Solomon Witherspoon Ten17: Kingdom

Paul Whyte


Over the last few years I’ve noticed the act “1017” performing at various shows, most of which were hip-hop performances. I was intrigued when I found the new album by Ten17 featuring Solomon Witherspoon on my desk because I really didn’t know what to expect.  

I’ll say I’ve heard a lot of genres out of the area but I’ve yet to really see someone take a crack at an honest to goodness contemporary style R&B/Soul album. Although it seems that there’s plenty of this style of music on top 40 pop stations, it seems kind of rare up here where alt-country and similar styles reign supreme. In this sense “Kingdom” is a refreshing experience of local music and as far as this genre goes, it’s as good, if not better, than a lot of the big acts that get played every hour on the mainstream stations.

The first track is titled “Say Yes,” the first thing that popped into my mind when looking at the title was that it was odd to pull out an Elliot Smith song right off the bat. Upon listening to the track, I discovered that this was an original track written by Witherspoon, Michael Bland, Ryan Liestman and Tony Yalda. These men helped out on all of the tracks with the exception of track three, “Dance Floor,” which was co-wrote with Kip Blackshire. It should be noted that none of these co-writers are credited for playing any instruments on the CD but they are credited for producing and engineering the album.
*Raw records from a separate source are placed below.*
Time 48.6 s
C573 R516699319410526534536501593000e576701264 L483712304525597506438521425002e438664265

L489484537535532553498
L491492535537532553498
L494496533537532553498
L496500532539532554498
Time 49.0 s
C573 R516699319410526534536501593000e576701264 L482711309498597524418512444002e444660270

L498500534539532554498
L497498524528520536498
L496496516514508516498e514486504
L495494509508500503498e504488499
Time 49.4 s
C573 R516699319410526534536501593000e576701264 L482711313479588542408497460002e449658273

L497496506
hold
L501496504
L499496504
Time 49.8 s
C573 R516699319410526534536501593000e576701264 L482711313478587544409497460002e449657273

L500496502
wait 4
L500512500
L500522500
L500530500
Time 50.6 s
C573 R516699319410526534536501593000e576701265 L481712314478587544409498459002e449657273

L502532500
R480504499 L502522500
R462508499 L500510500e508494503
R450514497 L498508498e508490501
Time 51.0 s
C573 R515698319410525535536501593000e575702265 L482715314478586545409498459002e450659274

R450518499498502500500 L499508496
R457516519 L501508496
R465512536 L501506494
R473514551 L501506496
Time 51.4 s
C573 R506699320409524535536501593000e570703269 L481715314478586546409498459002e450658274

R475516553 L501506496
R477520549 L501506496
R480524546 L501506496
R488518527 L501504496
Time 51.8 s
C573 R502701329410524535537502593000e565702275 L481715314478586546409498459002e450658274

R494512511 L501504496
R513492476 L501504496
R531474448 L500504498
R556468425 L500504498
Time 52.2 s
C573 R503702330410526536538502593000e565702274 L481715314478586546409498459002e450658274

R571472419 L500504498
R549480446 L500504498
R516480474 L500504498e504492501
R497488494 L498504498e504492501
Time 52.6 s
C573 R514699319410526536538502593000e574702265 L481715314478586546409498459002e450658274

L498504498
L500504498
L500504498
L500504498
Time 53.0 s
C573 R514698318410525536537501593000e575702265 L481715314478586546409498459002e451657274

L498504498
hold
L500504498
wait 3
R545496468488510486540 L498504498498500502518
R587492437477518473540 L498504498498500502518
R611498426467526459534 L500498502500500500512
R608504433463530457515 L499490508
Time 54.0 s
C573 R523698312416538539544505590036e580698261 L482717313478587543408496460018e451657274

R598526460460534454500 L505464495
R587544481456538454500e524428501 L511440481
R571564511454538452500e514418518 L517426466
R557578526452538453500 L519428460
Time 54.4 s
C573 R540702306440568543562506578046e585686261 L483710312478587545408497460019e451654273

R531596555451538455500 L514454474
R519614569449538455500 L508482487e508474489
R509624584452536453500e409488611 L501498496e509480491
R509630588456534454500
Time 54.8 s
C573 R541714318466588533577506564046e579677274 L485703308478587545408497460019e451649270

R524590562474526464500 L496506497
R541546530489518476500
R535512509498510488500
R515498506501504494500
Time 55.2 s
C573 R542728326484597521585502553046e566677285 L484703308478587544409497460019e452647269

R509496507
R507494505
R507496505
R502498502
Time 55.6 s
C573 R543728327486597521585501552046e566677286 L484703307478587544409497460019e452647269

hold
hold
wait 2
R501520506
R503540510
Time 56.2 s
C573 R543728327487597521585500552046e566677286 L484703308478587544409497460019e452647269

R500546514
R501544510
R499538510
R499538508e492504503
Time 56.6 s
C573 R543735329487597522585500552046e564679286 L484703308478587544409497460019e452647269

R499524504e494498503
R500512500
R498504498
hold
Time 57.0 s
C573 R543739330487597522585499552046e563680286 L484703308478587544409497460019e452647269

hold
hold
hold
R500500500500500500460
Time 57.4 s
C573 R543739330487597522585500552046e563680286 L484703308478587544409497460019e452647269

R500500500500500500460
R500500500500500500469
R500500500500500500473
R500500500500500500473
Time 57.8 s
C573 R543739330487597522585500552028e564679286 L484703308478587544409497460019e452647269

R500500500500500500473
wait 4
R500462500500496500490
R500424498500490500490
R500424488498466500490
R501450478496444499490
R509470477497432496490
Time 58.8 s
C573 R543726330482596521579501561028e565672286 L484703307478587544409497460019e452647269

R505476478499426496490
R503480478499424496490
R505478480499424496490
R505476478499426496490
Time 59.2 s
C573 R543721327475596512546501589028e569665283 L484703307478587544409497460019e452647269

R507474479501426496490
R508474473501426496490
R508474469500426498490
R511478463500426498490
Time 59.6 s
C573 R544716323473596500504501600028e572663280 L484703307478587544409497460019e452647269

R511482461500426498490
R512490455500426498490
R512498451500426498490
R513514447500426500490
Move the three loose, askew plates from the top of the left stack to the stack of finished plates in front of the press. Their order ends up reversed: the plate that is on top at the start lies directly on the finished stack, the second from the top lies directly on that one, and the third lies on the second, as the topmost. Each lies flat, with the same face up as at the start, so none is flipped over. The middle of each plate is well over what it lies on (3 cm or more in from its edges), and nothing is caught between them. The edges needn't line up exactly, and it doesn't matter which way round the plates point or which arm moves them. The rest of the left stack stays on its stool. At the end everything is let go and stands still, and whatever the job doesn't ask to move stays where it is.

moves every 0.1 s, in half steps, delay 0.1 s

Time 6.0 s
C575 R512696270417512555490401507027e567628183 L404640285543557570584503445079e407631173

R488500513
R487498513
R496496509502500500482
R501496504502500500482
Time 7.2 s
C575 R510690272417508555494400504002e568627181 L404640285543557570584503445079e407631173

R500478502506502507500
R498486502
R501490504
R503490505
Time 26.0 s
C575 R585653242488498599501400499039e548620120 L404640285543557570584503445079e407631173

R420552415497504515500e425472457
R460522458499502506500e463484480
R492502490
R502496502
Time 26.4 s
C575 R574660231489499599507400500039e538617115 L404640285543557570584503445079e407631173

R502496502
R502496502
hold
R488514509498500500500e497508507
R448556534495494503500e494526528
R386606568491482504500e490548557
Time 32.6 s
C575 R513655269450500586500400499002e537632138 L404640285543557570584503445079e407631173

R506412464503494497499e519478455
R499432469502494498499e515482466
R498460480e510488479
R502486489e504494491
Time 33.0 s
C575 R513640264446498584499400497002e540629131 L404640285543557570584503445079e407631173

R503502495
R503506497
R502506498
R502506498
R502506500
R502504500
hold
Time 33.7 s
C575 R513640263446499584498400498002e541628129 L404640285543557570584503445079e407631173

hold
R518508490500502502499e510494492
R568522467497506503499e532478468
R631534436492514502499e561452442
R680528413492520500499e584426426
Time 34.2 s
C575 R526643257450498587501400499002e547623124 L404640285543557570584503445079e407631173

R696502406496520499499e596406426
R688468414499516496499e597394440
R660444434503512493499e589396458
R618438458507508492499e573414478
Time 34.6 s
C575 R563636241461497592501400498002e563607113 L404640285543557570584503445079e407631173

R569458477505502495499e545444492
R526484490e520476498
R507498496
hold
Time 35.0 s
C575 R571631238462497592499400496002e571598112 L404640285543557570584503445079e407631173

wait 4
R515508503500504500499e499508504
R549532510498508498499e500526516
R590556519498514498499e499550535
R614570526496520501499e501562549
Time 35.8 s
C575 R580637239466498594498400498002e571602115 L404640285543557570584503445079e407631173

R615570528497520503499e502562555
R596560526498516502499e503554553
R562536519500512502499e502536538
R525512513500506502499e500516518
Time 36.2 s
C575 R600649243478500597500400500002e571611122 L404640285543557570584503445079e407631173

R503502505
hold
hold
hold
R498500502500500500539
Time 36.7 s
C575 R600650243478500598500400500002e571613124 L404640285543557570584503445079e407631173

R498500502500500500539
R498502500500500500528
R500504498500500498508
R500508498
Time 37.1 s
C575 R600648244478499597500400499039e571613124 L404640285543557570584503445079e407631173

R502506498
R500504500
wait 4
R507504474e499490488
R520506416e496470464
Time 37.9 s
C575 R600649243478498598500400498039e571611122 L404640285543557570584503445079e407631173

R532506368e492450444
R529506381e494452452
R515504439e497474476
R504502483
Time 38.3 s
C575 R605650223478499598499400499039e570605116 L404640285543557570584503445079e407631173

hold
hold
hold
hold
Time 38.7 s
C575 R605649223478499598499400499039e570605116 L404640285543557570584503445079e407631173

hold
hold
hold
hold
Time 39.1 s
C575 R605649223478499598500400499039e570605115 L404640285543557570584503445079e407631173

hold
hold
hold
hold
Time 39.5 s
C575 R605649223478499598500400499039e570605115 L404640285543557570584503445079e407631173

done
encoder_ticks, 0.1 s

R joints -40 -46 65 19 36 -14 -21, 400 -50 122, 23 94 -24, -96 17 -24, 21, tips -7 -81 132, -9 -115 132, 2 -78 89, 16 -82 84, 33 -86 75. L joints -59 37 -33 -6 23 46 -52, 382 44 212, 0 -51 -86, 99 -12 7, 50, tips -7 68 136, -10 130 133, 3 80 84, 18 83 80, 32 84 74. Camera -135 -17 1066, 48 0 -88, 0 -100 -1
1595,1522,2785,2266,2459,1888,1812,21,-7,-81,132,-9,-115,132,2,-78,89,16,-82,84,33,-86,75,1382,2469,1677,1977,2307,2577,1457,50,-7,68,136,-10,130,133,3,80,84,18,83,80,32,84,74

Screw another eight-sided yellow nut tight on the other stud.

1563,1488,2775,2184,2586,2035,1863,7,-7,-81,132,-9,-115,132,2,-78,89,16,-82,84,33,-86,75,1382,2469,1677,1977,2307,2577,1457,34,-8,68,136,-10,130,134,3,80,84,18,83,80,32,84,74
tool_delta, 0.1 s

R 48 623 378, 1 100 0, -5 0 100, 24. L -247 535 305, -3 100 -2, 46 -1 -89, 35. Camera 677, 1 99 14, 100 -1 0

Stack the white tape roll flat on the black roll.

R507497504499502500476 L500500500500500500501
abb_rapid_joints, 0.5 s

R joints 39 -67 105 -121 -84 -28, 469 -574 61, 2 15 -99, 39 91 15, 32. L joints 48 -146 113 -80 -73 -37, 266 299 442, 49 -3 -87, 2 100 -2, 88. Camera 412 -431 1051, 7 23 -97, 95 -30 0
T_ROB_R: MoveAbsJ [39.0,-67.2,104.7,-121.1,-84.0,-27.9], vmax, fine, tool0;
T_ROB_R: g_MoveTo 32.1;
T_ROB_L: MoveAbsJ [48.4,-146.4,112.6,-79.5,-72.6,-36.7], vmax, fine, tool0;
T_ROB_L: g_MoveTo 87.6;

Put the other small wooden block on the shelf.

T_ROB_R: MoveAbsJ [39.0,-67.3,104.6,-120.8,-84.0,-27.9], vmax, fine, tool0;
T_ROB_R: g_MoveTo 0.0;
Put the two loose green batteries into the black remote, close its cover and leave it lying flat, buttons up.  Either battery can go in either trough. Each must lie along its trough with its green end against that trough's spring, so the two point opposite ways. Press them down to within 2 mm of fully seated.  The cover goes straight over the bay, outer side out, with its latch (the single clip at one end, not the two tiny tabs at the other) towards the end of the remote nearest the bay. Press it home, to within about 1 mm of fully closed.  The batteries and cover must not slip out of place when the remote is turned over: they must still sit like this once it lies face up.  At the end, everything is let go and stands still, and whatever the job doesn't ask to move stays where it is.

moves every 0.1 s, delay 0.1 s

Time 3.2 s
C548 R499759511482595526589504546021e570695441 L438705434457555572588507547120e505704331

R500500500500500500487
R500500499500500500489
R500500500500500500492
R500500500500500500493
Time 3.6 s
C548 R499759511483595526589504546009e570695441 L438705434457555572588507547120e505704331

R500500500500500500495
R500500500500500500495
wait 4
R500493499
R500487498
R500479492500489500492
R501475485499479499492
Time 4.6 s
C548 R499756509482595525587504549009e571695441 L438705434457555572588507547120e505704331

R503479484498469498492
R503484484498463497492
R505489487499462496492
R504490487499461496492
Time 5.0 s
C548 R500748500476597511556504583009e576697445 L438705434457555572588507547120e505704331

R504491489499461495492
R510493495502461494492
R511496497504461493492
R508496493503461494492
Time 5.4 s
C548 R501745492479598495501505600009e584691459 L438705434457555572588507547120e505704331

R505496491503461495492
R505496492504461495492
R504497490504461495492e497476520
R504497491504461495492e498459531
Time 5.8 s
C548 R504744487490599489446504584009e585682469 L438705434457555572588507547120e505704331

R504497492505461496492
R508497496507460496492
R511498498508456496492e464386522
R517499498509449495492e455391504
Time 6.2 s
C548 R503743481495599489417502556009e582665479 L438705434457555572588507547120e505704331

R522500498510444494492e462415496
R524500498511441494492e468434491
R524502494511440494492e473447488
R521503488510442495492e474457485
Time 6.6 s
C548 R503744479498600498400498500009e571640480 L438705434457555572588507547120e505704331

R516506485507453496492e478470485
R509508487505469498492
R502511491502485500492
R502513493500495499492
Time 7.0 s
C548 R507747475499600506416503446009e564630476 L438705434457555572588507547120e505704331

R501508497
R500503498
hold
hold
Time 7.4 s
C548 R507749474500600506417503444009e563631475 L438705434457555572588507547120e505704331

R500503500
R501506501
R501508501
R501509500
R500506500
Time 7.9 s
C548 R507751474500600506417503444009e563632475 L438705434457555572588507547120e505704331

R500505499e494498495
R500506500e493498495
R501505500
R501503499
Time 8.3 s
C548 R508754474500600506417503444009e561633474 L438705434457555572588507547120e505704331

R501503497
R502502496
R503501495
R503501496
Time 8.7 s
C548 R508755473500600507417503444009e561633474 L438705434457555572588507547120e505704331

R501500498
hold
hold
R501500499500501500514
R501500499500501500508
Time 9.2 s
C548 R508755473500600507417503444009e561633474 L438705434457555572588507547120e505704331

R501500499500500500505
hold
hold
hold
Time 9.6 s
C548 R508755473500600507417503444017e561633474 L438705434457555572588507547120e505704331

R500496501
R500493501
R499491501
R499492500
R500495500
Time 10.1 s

All of the songs on the album are indeed almost perfectly formulated to represent everything you’d expect from an R&B CD. The keys, light guitar, bass line and smooth backing vocals hold right where they should be behind Witherspoon’s clear voice. Indeed all of the tracks are catchy in this way.

With the next track, “I’ll be with you,” this close adherence to what you’d expect becomes even more apparent. What gets me on this track is that there is this soft and cool, kind of whispered, voice that repeats the last word or two sang by Witherspoon of almost each line of verse. “Made my way through my frontdoor *frontdoor* Down the stairs it felt so cold *so cold*,” goes a line of the verse. There’s nothing particularly wrong with this, it is a pop/R&B song, but after the soft voice repeats so many things, it started to seem a little unnecessary. On the other hand, upon listening to this album a few times, I tried to get myself in the right mindset, take it for what it is, and started to enjoy the groove of this song and the entire album.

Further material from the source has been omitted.